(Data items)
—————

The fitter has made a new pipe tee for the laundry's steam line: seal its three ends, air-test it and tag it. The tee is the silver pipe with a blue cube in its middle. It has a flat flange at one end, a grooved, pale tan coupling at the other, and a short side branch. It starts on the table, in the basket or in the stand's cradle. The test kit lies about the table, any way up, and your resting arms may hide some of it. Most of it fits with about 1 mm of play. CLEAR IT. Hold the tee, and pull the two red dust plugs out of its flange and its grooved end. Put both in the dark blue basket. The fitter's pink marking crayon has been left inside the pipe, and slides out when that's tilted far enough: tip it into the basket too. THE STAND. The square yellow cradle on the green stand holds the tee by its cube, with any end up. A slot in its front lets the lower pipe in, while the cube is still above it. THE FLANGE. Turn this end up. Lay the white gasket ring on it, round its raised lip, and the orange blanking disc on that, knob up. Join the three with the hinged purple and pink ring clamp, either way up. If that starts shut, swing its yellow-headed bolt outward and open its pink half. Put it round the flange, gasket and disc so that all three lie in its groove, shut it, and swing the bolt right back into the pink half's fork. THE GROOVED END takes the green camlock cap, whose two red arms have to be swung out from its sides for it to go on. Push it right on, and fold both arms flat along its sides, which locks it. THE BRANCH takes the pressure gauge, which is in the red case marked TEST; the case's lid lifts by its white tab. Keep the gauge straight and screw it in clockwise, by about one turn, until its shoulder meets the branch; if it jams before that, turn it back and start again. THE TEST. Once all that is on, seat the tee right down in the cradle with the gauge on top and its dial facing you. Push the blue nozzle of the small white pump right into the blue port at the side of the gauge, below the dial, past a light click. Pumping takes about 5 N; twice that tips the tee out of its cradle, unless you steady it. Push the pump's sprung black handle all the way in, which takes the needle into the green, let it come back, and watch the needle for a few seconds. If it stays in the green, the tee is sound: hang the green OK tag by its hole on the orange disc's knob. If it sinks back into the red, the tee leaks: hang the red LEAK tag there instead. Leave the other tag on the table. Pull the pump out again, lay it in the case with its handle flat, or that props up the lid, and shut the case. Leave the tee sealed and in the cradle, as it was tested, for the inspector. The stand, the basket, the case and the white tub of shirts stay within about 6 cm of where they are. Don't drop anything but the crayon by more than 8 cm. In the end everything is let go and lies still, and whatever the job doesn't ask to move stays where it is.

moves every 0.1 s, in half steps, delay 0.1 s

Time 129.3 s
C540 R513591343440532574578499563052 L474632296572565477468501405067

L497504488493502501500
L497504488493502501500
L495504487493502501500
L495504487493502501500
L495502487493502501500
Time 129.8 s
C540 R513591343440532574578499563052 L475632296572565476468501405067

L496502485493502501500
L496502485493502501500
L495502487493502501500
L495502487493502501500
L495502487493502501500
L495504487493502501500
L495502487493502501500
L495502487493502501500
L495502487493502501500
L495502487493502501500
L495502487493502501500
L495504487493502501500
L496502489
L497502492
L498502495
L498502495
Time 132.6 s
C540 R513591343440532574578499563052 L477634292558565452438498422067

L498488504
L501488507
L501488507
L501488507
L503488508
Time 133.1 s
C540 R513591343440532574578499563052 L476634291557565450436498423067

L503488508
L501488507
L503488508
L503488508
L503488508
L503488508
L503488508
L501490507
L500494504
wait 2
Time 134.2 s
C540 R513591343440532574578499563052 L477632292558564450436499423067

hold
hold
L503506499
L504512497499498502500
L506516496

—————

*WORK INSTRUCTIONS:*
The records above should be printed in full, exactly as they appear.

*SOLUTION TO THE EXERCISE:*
The fitter has made a new pipe tee for the laundry's steam line: seal its three ends, air-test it and tag it. The tee is the silver pipe with a blue cube in its middle. It has a flat flange at one end, a grooved, pale tan coupling at the other, and a short side branch. It starts on the table, in the basket or in the stand's cradle. The test kit lies about the table, any way up, and your resting arms may hide some of it. Most of it fits with about 1 mm of play. CLEAR IT. Hold the tee, and pull the two red dust plugs out of its flange and its grooved end. Put both in the dark blue basket. The fitter's pink marking crayon has been left inside the pipe, and slides out when that's tilted far enough: tip it into the basket too. THE STAND. The square yellow cradle on the green stand holds the tee by its cube, with any end up. A slot in its front lets the lower pipe in, while the cube is still above it. THE FLANGE. Turn this end up. Lay the white gasket ring on it, round its raised lip, and the orange blanking disc on that, knob up. Join the three with the hinged purple and pink ring clamp, either way up. If that starts shut, swing its yellow-headed bolt outward and open its pink half. Put it round the flange, gasket and disc so that all three lie in its groove, shut it, and swing the bolt right back into the pink half's fork. THE GROOVED END takes the green camlock cap, whose two red arms have to be swung out from its sides for it to go on. Push it right on, and fold both arms flat along its sides, which locks it. THE BRANCH takes the pressure gauge, which is in the red case marked TEST; the case's lid lifts by its white tab. Keep the gauge straight and screw it in clockwise, by about one turn, until its shoulder meets the branch; if it jams before that, turn it back and start again. THE TEST. Once all that is on, seat the tee right down in the cradle with the gauge on top and its dial facing you. Push the blue nozzle of the small white pump right into the blue port at the side of the gauge, below the dial, past a light click. Pumping takes about 5 N; twice that tips the tee out of its cradle, unless you steady it. Push the pump's sprung black handle all the way in, which takes the needle into the green, let it come back, and watch the needle for a few seconds. If it stays in the green, the tee is sound: hang the green OK tag by its hole on the orange disc's knob. If it sinks back into the red, the tee leaks: hang the red LEAK tag there instead. Leave the other tag on the table. Pull the pump out again, lay it in the case with its handle flat, or that props up the lid, and shut the case. Leave the tee sealed and in the cradle, as it was tested, for the inspector. The stand, the basket, the case and the white tub of shirts stay within about 6 cm of where they are. Don't drop anything but the crayon by more than 8 cm. In the end everything is let go and lies still, and whatever the job doesn't ask to move stays where it is.

moves every 0.1 s, in half steps, delay 0.1 s

Time 129.3 s
C540 R513591343440532574578499563052 L474632296572565477468501405067

L497504488493502501500
L497504488493502501500
L495504487493502501500
L495504487493502501500
L495502487493502501500
Time 129.8 s
C540 R513591343440532574578499563052 L475632296572565476468501405067

L496502485493502501500
L496502485493502501500
L495502487493502501500
L495502487493502501500
L495502487493502501500
L495504487493502501500
L495502487493502501500
L495502487493502501500
L495502487493502501500
L495502487493502501500
L495502487493502501500
L495504487493502501500
L496502489
L497502492
L498502495
L498502495
Time 132.6 s
C540 R513591343440532574578499563052 L477634292558565452438498422067

L498488504
L501488507
L501488507
L501488507
L503488508
Time 133.1 s
C540 R513591343440532574578499563052 L476634291557565450436498423067

L503488508
L501488507
L503488508
L503488508
L503488508
L503488508
L503488508
L501490507
L500494504
wait 2
Time 134.2 s
C540 R513591343440532574578499563052 L477632292558564450436499423067

hold
hold
L503506499
L504512497499498502500
L506516496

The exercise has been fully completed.